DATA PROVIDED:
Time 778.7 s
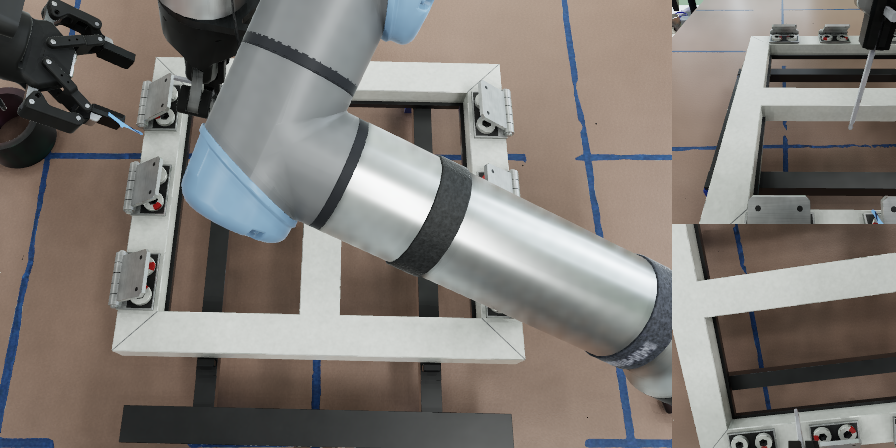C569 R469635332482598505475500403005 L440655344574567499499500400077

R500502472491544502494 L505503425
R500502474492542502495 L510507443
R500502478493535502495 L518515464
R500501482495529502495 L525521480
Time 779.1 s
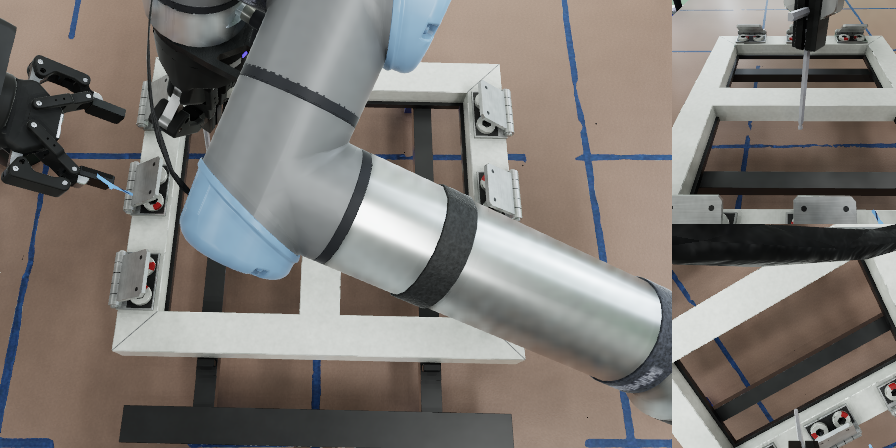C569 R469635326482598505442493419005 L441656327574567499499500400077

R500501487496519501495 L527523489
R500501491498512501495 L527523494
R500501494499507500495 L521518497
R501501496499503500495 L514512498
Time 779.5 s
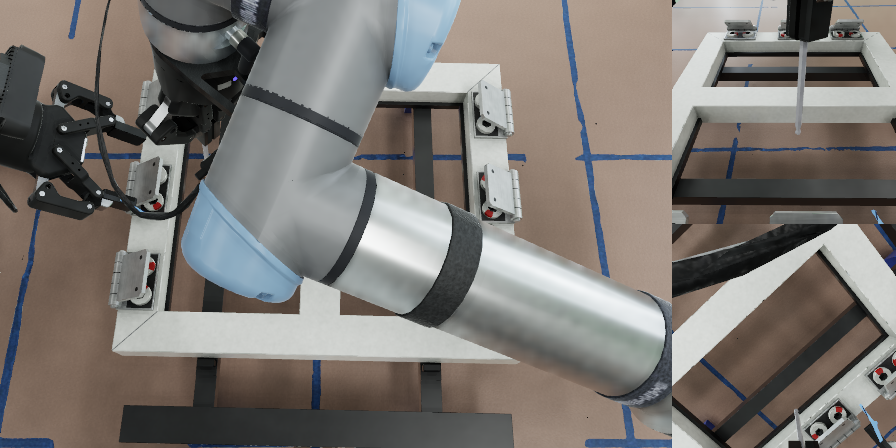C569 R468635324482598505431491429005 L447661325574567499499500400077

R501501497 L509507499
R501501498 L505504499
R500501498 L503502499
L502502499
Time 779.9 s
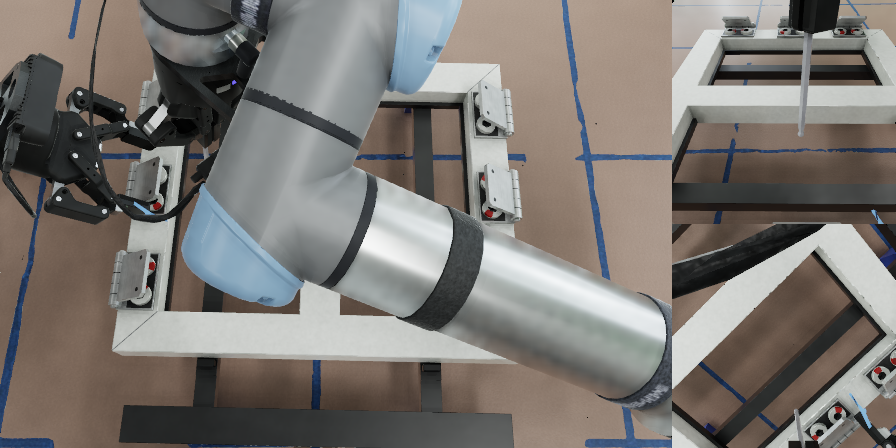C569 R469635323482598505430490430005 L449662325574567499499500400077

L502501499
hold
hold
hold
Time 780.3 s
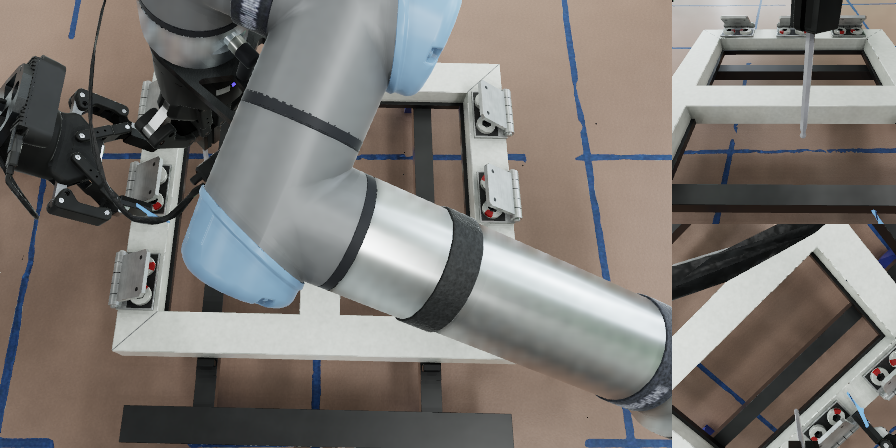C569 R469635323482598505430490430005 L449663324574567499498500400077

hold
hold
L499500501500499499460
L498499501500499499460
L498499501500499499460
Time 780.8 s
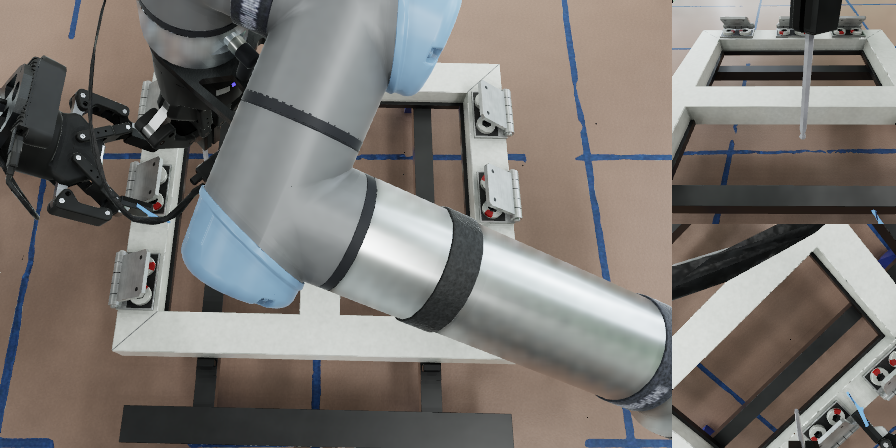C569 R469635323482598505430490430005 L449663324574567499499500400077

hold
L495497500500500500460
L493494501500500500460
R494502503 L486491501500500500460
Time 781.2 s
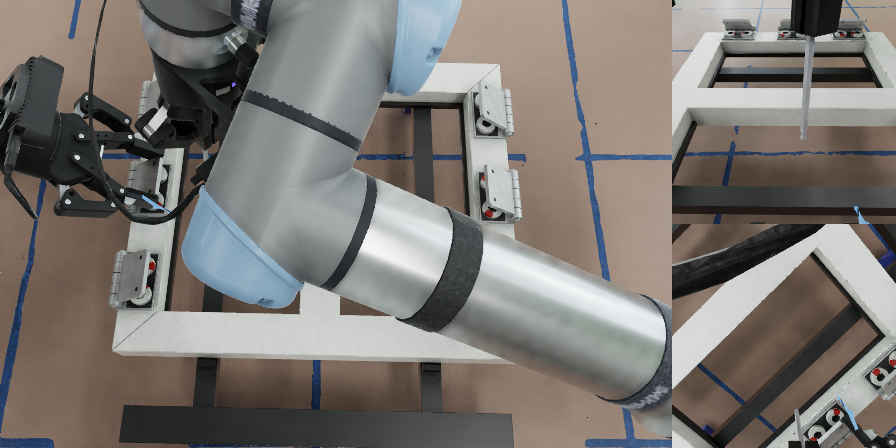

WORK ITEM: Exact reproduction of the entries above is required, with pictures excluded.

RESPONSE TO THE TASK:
Time 778.7 s
C569 R469635332482598505475500403005 L440655344574567499499500400077

R500502472491544502494 L505503425
R500502474492542502495 L510507443
R500502478493535502495 L518515464
R500501482495529502495 L525521480
Time 779.1 s
C569 R469635326482598505442493419005 L441656327574567499499500400077

R500501487496519501495 L527523489
R500501491498512501495 L527523494
R500501494499507500495 L521518497
R501501496499503500495 L514512498
Time 779.5 s
C569 R468635324482598505431491429005 L447661325574567499499500400077

R501501497 L509507499
R501501498 L505504499
R500501498 L503502499
L502502499
Time 779.9 s
C569 R469635323482598505430490430005 L449662325574567499499500400077

L502501499
hold
hold
hold
Time 780.3 s
C569 R469635323482598505430490430005 L449663324574567499498500400077

hold
hold
L499500501500499499460
L498499501500499499460
L498499501500499499460
Time 780.8 s
C569 R469635323482598505430490430005 L449663324574567499499500400077

hold
L495497500500500500460
L493494501500500500460
R494502503 L486491501500500500460
Time 781.2 s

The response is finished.